Serb nationalist leader slams ICTY in opening statement of war crimes trial News
Serb nationalist leader slams ICTY in opening statement of war crimes trial

[JURIST] Serb nationalist leader and war crimes defendant Vojislav Seselj [BBC profile; ICTY case backgrounder, PDF] used his opening statement at his trial Thursday to call the International Criminal Tribunal for the former Yugoslavia (ICTY) "illegal and illegitimate," and accused the court of an impermissible bias against Serb defendants. Seselj, accused of establishing rogue paramilitary units responsible for massacring and otherwise persecuting Croats and other non-Serbs during the Balkan conflict, also accused the ICTY of inflating the number of Muslims massacred by the Serbs in 1995. According to Seselj, the Serbs only massacred 1,000 Bosnian Muslims, not the 7,000 to 8,000 alleged by the ICTY. AP has more.
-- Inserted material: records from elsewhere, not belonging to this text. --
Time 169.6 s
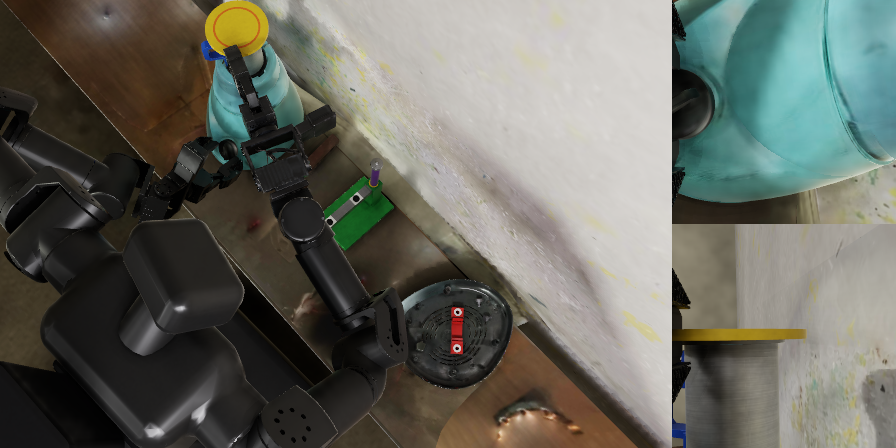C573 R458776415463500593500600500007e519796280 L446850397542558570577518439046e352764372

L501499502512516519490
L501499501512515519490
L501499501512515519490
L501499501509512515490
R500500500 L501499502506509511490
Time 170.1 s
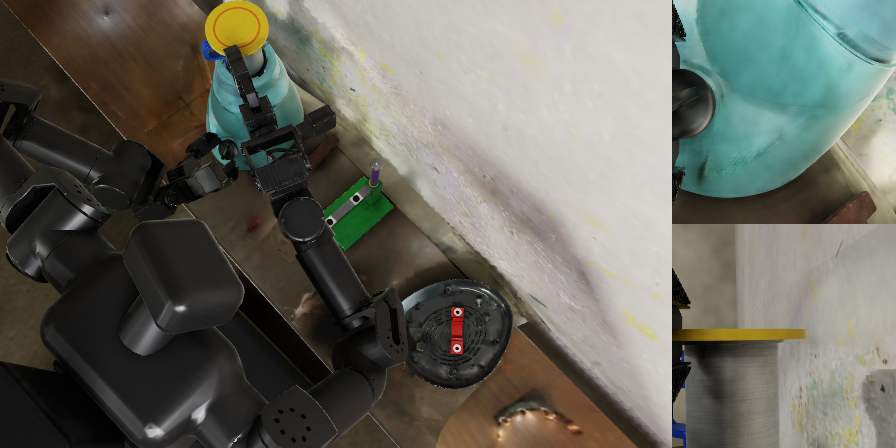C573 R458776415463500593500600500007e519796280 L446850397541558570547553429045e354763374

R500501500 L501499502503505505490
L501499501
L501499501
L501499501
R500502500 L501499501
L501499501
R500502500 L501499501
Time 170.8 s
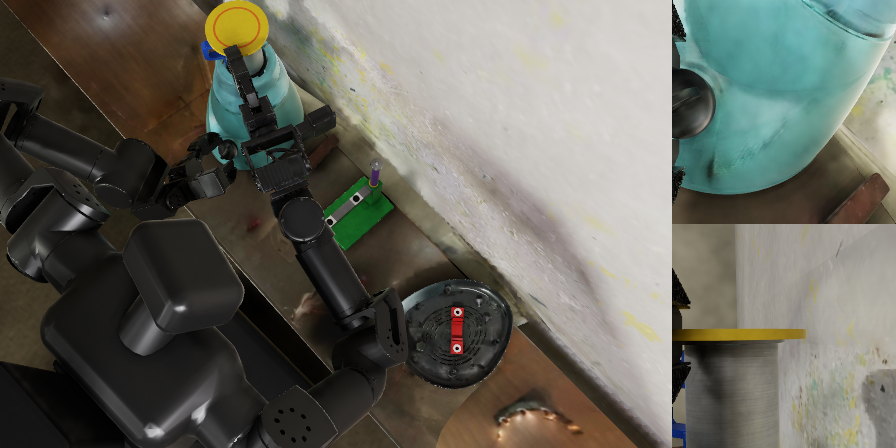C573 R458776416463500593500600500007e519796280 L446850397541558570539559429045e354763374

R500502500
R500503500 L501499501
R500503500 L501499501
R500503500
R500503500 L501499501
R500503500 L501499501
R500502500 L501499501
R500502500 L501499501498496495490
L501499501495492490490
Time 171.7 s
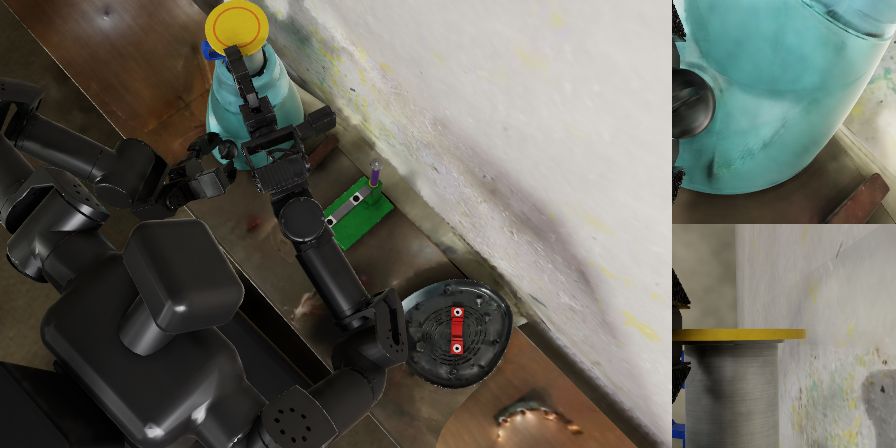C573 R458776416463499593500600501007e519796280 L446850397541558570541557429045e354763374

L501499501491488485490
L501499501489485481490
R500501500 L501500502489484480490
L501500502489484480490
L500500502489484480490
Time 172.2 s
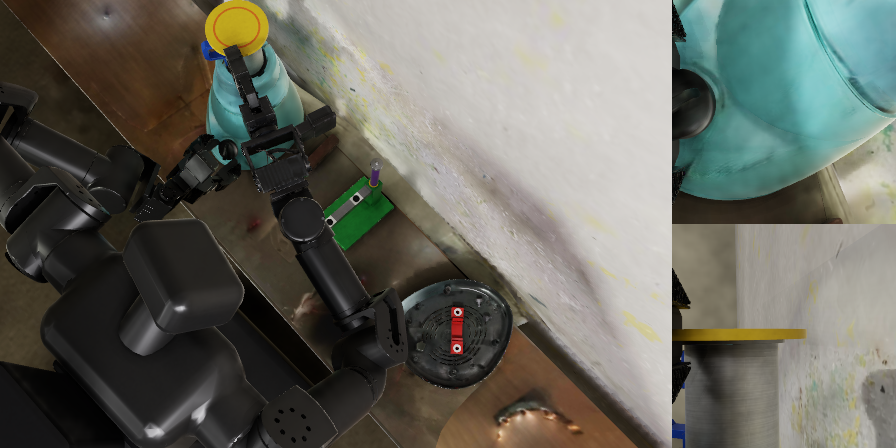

The ICTY has charged Seselj [indictment, PDF; pre-trial brief, PDF] with three counts of crimes against humanity and six counts of war crimes. Last year, Seselj agreed to end his nearly month-long hunger strike [JURIST reports] after an ICTY appeals chamber ruled that Seselj could represent himself during trial. The ICTY had previously stripped Seselj of his right to defend himself [JURIST report] after he failed to appear in court, despite an earlier appeals court ruling that he could represent himself [JURIST report] provided he not engage in courtroom antics that "substantially obstruct the proper and expeditious proceedings in his case." During the prosecution's opening statement Wednesday on the first day of Seselj's trial [JURIST report], Seselj was accused of inciting atrocities through hateful speeches he made during the Balkan Wars. He is the founder of the ultranationalist Serbian Radical Party [party website, in Serbian].